I have the output after using apply and now all I want to do is add the output as a new row called uniq at the end of the data.frame.
df
ID A B C
1 asd dfg ghj
2 qwe sde cdf
3 wed thy red
4 asd sde grf
5 swq sde hty
uniq = apply(df, 2, function(x)length(unique(x)))
uniq output: Named int [1:4]
ID A B C
5 4 3 5
new.df = rbind(df, uniq)
what I would like to see...
ID A B C
1 asd dfg ghj
2 qwe sde cdf
3 wed thy red
4 asd sde grf
5 swq sde hty
5 4 3 5
Error - There were 4 warnings (use warnings() to see them)
I look at the data and although a new row has been added, the totals are not there and instead I am getting NAs in each cell (except for two but I have no idea why).
I saw that maybe I can't just use rrbind because they are not the same types of files and even tried converting the output to a matrix like someone suggested but it doesn't work. Arghhh!
new.df <- rbind(df, matrix(uniq, ncol=25))
Error in match.names(clabs, names(xi)) : names do not match previous names
I checked the headers and they matched - after all the uniq data came from the original df.
Any help greatly appreciated.
Upvotes: 0
Views: 163
Reputation: 99371
It's likely that you've got factor columns. I'll start by saying that what you're attempting is not a very good idea anyway because the columns of a data frame hold the variables, so doing this actually adds one observation to each column.

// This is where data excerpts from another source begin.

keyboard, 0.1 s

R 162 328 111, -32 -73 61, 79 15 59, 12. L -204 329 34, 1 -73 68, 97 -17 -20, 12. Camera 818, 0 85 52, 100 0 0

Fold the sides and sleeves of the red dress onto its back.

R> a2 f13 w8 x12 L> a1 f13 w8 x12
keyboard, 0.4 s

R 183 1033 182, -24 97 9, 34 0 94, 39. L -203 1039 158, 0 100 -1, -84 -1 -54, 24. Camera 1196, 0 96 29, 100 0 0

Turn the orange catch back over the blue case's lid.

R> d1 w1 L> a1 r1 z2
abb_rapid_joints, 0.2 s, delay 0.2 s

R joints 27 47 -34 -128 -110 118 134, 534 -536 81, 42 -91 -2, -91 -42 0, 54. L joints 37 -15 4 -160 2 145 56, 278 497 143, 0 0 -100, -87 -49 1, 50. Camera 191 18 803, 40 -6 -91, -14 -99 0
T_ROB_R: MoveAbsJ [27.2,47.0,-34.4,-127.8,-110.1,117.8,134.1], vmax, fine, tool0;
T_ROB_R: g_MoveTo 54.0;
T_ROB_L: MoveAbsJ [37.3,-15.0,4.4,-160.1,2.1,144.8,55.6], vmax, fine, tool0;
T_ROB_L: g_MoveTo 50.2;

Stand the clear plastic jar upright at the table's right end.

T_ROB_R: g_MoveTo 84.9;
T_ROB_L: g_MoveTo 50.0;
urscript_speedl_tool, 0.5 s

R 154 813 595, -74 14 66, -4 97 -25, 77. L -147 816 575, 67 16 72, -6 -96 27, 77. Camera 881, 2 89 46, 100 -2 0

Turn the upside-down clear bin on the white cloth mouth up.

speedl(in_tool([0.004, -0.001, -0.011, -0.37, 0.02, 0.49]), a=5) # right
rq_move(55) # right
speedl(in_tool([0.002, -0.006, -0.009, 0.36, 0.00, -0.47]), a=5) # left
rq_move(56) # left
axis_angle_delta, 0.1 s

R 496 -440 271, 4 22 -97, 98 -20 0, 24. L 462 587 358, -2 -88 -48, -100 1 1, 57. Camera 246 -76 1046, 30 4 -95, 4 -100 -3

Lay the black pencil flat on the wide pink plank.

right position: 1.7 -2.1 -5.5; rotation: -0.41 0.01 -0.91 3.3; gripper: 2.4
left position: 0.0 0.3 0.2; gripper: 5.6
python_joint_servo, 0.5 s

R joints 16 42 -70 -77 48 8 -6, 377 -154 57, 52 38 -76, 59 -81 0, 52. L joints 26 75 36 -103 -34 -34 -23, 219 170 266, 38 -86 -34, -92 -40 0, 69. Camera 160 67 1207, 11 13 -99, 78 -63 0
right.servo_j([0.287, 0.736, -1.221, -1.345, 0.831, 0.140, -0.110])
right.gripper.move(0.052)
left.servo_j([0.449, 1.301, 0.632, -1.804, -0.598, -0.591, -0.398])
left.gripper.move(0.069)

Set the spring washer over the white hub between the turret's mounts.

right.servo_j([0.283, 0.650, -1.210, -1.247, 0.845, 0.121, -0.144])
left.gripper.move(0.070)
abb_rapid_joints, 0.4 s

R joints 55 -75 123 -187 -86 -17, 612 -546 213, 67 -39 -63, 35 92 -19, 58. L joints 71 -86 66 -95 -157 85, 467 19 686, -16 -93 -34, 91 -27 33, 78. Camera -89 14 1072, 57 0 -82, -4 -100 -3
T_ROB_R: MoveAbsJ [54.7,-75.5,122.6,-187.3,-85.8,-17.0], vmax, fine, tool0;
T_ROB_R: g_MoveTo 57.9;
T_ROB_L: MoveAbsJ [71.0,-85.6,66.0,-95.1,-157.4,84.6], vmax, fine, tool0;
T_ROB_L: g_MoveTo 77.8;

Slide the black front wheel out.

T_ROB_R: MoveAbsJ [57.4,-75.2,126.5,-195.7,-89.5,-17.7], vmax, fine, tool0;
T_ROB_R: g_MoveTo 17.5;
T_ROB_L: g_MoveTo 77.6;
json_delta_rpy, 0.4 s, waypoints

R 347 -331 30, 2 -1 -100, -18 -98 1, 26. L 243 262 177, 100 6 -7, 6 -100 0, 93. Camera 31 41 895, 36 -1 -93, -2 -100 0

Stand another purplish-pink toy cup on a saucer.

But you can solve your problem and get the result you desire by coercing the factor columns to characters and appending the calculation. Beginning with a data frame df
sapply(df, class)
# ID A B C
# "integer" "factor" "factor" "factor"
We can use a little function f
to manipulate the columns
f <- function(x) {
c(if(is.factor(x)) levels(x)[x] else x, length(unique(x)))
}
And now ID
is still numeric, but the other three columns are characters, and can be coerced to new factors by setting stringsAsFactors = FALSE
when creating the new data frame
data.frame(lapply(df, f), stringsAsFactors = FALSE)
# ID A B C
# 1 1 asd dfg ghj
# 2 2 qwe sde cdf
# 3 3 wed thy red
# 4 4 asd sde grf
# 5 5 swq sde hty
# 6 5 4 3 5
Upvotes: 1